Por último el alemán chascó los dedos y Dionisio se incorporó para poner orden en su vestimenta.
En todo el tiempo ninguno de los dos pareció reparar en mi presencia, como si yo de pronto me hubiera vuelto invisible.
Mucho tiempo después se me presentó la oportunidad de tratar el tema con Dionisio, quien al principio se mostró sorprendido y un poco avergonzado, porque no recordaba haberme visto esa tarde.
A mis preguntas respondió que Hans Kern aquella tarde no le había dicho nada pero que con sólo mirarlo le hizo comprender qué lo azotaría, entonces él, obedeciendo a una fuerza interior irresistible, se aprestó a recibir el castigo.
Finalicé interrogándolo sobre lo que había experimentado en aquellos momentos. Reconoció que la azotaina le había resultado muy dolorosa pero agregó, de manera enigmática, que le había producido al mismo tiempo un extraño alivio. Creo que empleó también la palabra bienestar…
10 comentarios
ernesto -
CULETE DE CARLET -
La mano del policía tapa mi boca, para que no chille.
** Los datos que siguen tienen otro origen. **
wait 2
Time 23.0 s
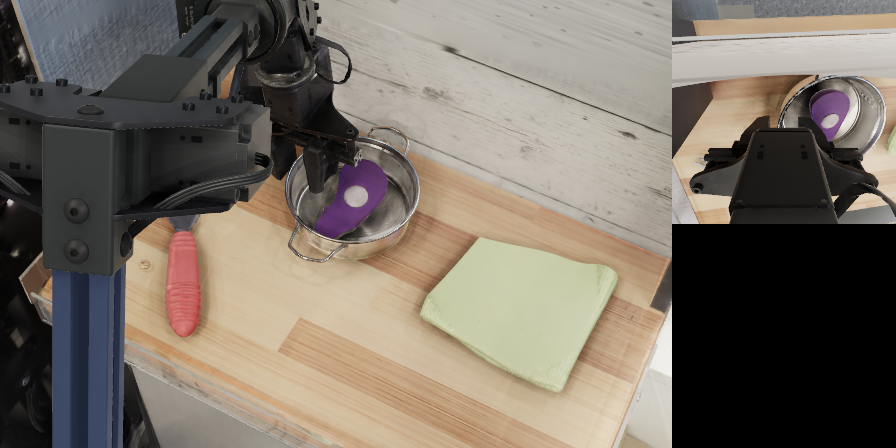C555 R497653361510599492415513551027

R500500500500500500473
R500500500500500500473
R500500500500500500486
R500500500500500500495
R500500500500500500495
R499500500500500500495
El bombero me baja los pantalones y el calzoncillo.
Luego un trozo de espadradrapo, el policía quita unos segundos, su enorme mano, el bombero me amordaza con el espadradrapo.
El policía me colca las manos a la espalda, y, las sujeta con los 2GRILLOS", ENTONCES, ME ECHAN SOBRE UNA CAMA Y LO 2 ME DAN MUCHAS NALGADAS CON SUS FUERTES Y DURAS MANOS
RAMON -
Mejor si es policía local de Carlet, o, bombero
RAMON
Recaderorico@terra.es
Felipe -
Y si se han dado cuenta, varios jóvenes y adolescentes reconocen que, aunque les duela, es beneficioso para ellos y se les castiga por su bien.
A mi también me azotaban en casa, dándome con la correa a nalga desnuda. Funcionó. Hoy soy un hombre de respeto y disciplina.
Nunca sentí resentimiento con papá por las zurras que me daba, al contrario, hoy se lo agradezco porque logró lo que las interminables charlas de mamá no lograron nunca.
Los correazos eran para corregir y educar. Hasta existía en casa un cinturón grueso que estaba colgado en la pared, y mi padre lo usaba exclusivamente para darme azotes a mí y a mis hermanos. Temíamos a la correa, pero teníamos más respeto.
Recuerdo cuando era niño, me pegaban con el cinturón casi a diario. Me dieron correazos en las nalgas hasta los 19 años, y recibía las azotainas sobre las nalgas desnudas, pues me obligaban a bajarme los pantalones y calzoncillos cuando me iban a castigar. También, como a varios, me pegaban con una manguera, y una sola vez me dieron latigazos, lloré como nunca lo había hecho. Era un látigo de cuero, con varias puntas, así como los látigos que les dicen flogger. Nunca supe de dónde mi papá lo había sacado. Fue muy doloroso, pero me lo tenía merecido.
Pienso que si a los jovencitos, hoy en día, los disciplinaran como a nosotros, habría menos problemas en las escuelas y menos delincuencia juvenil.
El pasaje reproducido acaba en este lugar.